I am struggling to describe the book’s essence. And although I read it a few months back from writing this entry, time seems an irrelevant excuse: I am not sure I ever got it. The book is somehow reminiscent of Celine’s “Journey to the end of the night,” in which the protagonist finds living a tedious duty. In “No Longer Human,” the protagonist lives as a ‘clown’, making others laugh with feigned silliness and antics, yet not able to find humour for himself. Within Japanese literature, the book is described as the embodiment of post-war sentiment. Perhaps it is why I liken it to Celine’s post war traumas on the human heart.
“Irrationality. I found the thought faintly pleasurable. Or rather, I felt at ease with it. What frightened me was the logic of the world; in it lay the foretaste of something incalculably powerful. Its mechanism was incomprehensible, and I could not possibly remain closeted in that windowless, bone-chilling room.
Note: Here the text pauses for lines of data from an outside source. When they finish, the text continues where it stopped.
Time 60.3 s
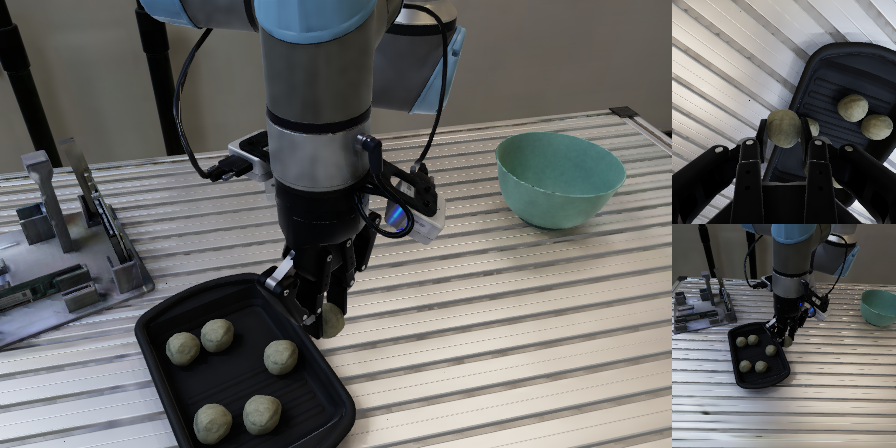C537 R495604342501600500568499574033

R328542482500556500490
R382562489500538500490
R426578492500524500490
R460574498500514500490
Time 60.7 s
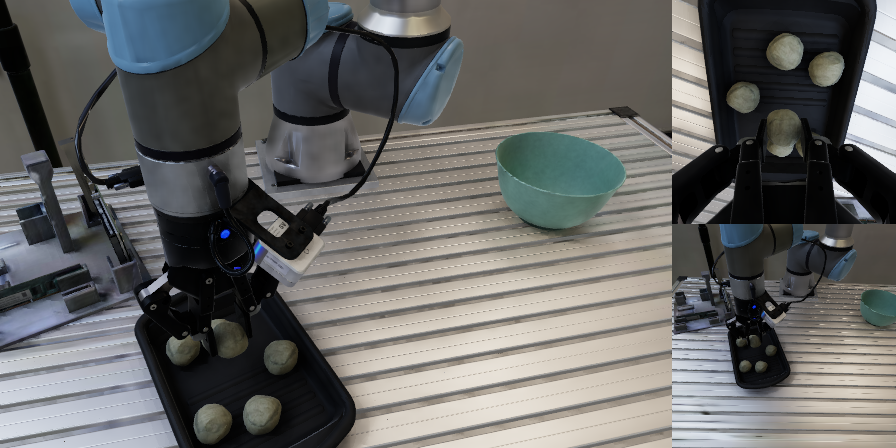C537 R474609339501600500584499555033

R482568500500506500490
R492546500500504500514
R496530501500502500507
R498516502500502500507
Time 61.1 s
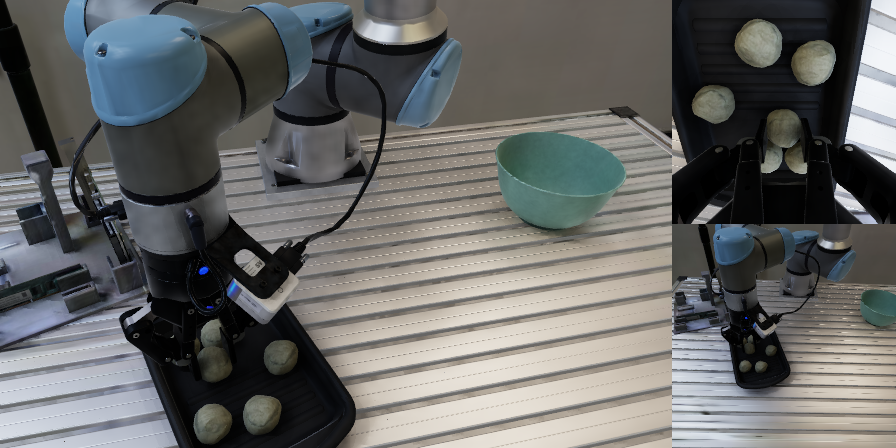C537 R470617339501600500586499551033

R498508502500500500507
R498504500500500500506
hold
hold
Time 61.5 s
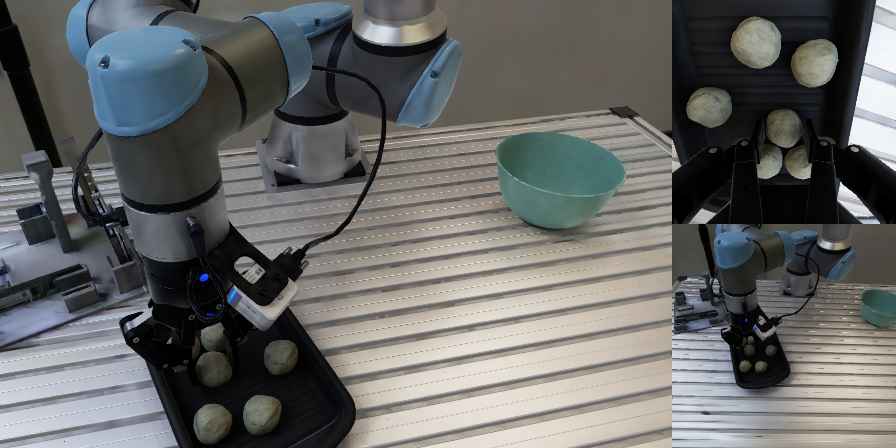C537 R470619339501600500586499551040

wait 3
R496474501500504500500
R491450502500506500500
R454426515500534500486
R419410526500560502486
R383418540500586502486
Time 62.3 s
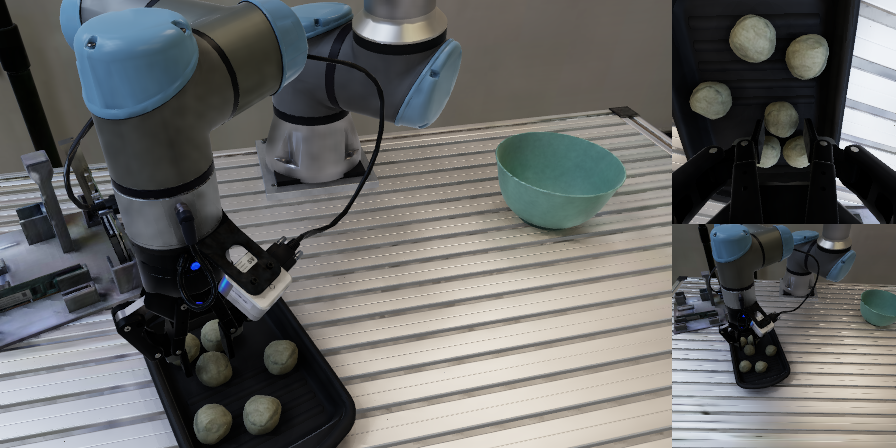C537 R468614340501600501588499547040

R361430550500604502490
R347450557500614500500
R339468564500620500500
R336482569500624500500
Though outside lay the sea of irrationality, it was far more agreeable to swim in its waters until presently I drowned.”
“And that inverted Bowl we call The Sky Whereunder crawling coop’d we live and die
Lift not your hands to It for help – for It
As impotently rolls as you or I.” *
*A verse from the Rubaiyat (Persian poems of four verses, translated into Japanese, its most famous version translated by Ryosaku Ogawa in 1949.)